Эти дети лучше меня знали, каково жить без денег. У мамы всегда была приличная работа, но она бы никогда не потратила ни цента на инструменты, когда можно было купить дизайнерские сумки. На самом деле она и часу не проводила со мной и Джеком, если только это не было ей тем или иным образом выгодно.
– Музыкальный инструмент можно найти в чём угодно. – Я сделала паузу для драматического эффекта, оттачивая навыки, приобретённые на уроках театра в старшей школе. Лучший французский крестьянин #18 из моей школьной постановки «Красавицы и чудовища».
– Я перелистывала страницы книг в мягком переплете, просто чтобы слушать звук шороха. Я наливала воду в стаканы на разные уровни и била по бокам стаканов ложками. Я заставляла Джека прыгать по разным половицам в древней квартире отца, пока я бренчала письменными принадлежностями по железному корешку тетради. В общем, однажды, пока папа был на работе, мы с Джеком сочинили целую песню.
Я улыбнулась, глядя на бейсболку, и думая о нашей нелепой песне.
– Я записала песню на Casio, чтобы её можно было воспроизвести. Как только я нажимала на кнопку, Джек начинал тихо хлопать в ладоши. – Я слегка хлопнула в ладоши. – Затем, когда его хлопки постепенно становились громче, я начинала дуть в полупустую пивную бутылку. Я не пила из неё, – добавила я, и дети захохотали. – Потом я начинала стучать ложкой по папиной кастрюле для пиццы.
– Ровно после двух минут хлопков Джек начинал прыгать на одной половице, которая, как мы обнаружили, пронзительно скрипела. – Я попыталась повторить этот звук вслух, но получилось похоже на спаривание дельфинов, и дети содрогнулись.
– А потом мы все ускоряли ритм и усиливали громкость, пока у меня не начинали болеть щёки и, я знала, у Джека болеть бёдра. А потом, в нужный момент, мы замолкали и давали фортепианной музыке вступить в свои права. Это было красиво и сложно, понимаете?
Несколько детей покачали головами, не улавливая хода моих мыслей.
– Сложно, потому что это было не просто. Расположить звуки идеально после проб и ошибок. Но это было красиво, потому что когда всё соединялось в песню, она была уникальной. Мы с Джеком сочиняли музыку с помощью старого синтезатора, кастрюли для пиццы, пивной бутылки, рук Джека и старой скрипучей половицы. Такое вы никогда не услышите по радио. Два маленьких ребёнка, бегающих по старой квартире с одной спальней, которые использовали обычные предметы, пока они не начинали звучать.

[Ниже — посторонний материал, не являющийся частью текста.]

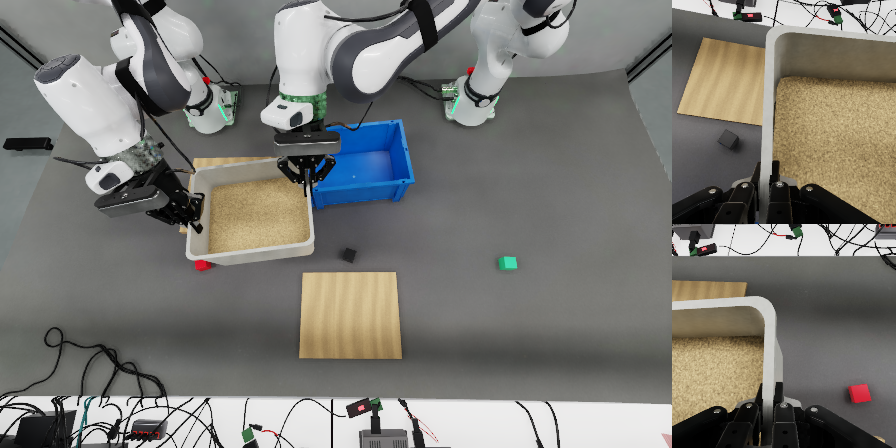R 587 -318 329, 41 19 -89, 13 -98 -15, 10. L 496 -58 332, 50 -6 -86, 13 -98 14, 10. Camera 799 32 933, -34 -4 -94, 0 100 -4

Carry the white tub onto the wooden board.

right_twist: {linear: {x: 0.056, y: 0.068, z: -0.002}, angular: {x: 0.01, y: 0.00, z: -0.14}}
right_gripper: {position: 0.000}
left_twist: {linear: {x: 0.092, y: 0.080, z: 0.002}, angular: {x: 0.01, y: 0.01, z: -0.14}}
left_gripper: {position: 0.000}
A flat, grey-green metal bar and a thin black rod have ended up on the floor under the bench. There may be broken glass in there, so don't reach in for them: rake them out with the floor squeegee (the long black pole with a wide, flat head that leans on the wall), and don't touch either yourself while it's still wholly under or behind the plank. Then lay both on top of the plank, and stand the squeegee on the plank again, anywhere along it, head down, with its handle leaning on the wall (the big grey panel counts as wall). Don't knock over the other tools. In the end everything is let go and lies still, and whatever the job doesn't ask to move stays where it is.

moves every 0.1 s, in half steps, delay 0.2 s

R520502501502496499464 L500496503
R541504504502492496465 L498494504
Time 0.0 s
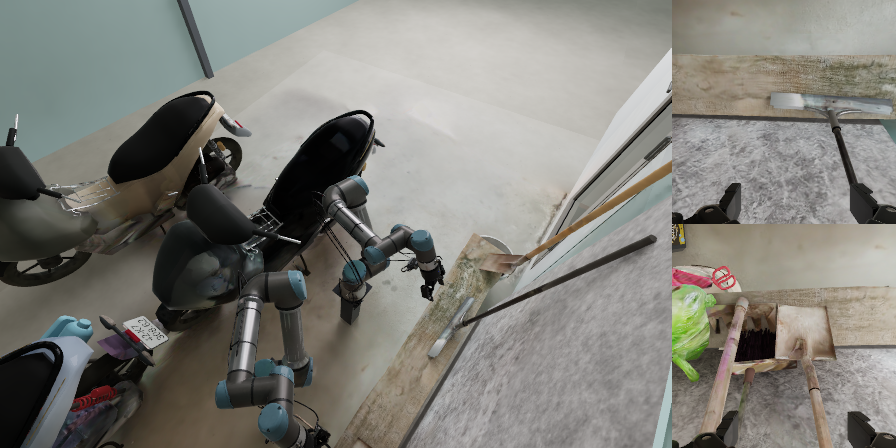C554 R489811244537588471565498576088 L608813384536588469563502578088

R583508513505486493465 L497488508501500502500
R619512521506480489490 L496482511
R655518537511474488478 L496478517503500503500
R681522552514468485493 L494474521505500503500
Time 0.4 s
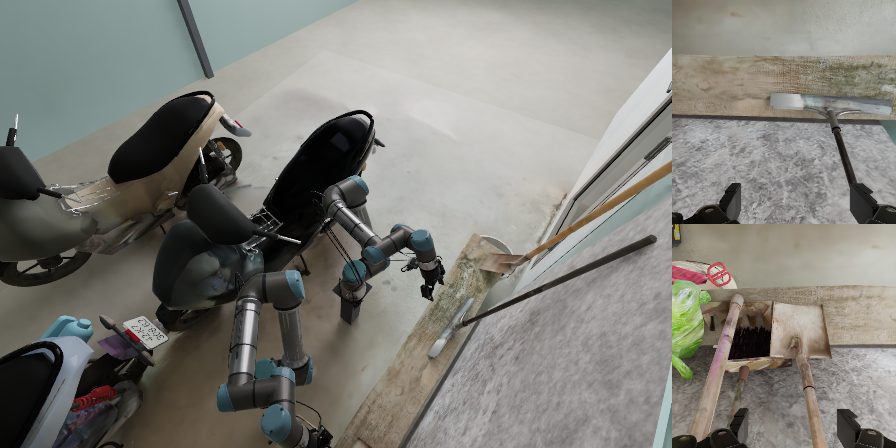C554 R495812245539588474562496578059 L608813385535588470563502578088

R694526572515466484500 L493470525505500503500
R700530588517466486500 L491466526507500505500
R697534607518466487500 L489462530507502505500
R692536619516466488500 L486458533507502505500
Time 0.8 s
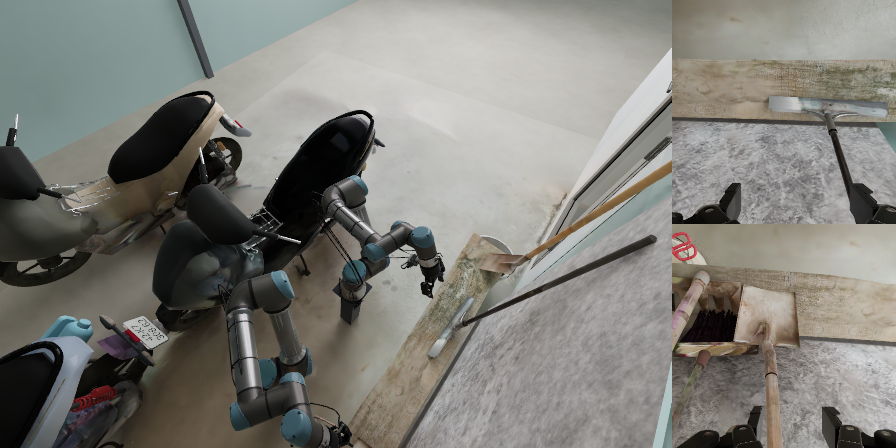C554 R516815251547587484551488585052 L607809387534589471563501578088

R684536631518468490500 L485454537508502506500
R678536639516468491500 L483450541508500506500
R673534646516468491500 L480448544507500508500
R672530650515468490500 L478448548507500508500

Я замолчала, почувствовав болезненный ком в горле, и Грей подошёл к передней части класса.
– Может, нам сделать перерыв, – сказал он, ни на секунду не отводя взгляда от моего лица. – Давайте поблагодарим Сидни за такую красочную жизненную историю, а когда вернёмся мы её проанализируем.

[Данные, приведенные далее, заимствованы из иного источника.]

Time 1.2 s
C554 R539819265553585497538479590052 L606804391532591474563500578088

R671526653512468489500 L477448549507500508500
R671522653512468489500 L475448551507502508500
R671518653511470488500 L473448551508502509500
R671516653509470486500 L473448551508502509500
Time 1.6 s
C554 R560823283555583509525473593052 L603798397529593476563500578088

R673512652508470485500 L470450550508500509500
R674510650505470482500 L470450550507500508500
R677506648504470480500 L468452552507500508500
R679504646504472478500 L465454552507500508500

Несколько человек пробормотали «спасибо», а затем этот коротышка с ужасным зрением (тридцать восемь!), Паркер, спросил:
– Твоему папе понравилась песня?
Я смотрела в его улыбающиеся лицо и сияющие глаза и не могла разбить его сердце.
– Он полюбил её, – наконец ответила я, чувствуя, как открываются старые раны.
Дети кинулись врассыпную быстрее, чем распространяется лесной пожар, направившись в коридор, чтобы сходить в туалет или взять себе напиток или воды. Грей дождался, пока они ушли, а потом заключил меня в тёплые успокаивающие объятия.
– Замечательная история, Сидни. – Он опустил свои руки вниз по моей спине и повёл меня к мольбертам. – Давай посмотрим, что думают дети.
Мы шли от картины к картине. Над некоторыми я посмеялась, не потому что они были забавными, а потому что они были милыми. На одной был изображён розовый синтезатор и маленький мальчик, танцующий позади: Джек, догадалась я. Один ребёнок нарисовал, как я делаю трюки со скамьи в парке, но на рисунке моя рука словно была сломана на две части.
– Над этой нужно немного поработать, – пробормотал Грей, щекоча мой бок.
Я остановилась перед картиной Паркера, и Грей покачала головой.
– Ну, по крайней мере, он использовал много цветов.
– Это лесовоз, – сказала я, указывая на коричневые цилиндры наверху страницы. Они держались на сером прямоугольнике, который, видимо, был телом грузовика. Ниже были три вертикальные линии: розовая, серная и голубая. Все их соединяла серая пунктирная линия. – А это я, мой папа и Джек.
Прочитав выражение моего лица, Грей схватил меня за руку, словно знал, что мне требовалась поддержка.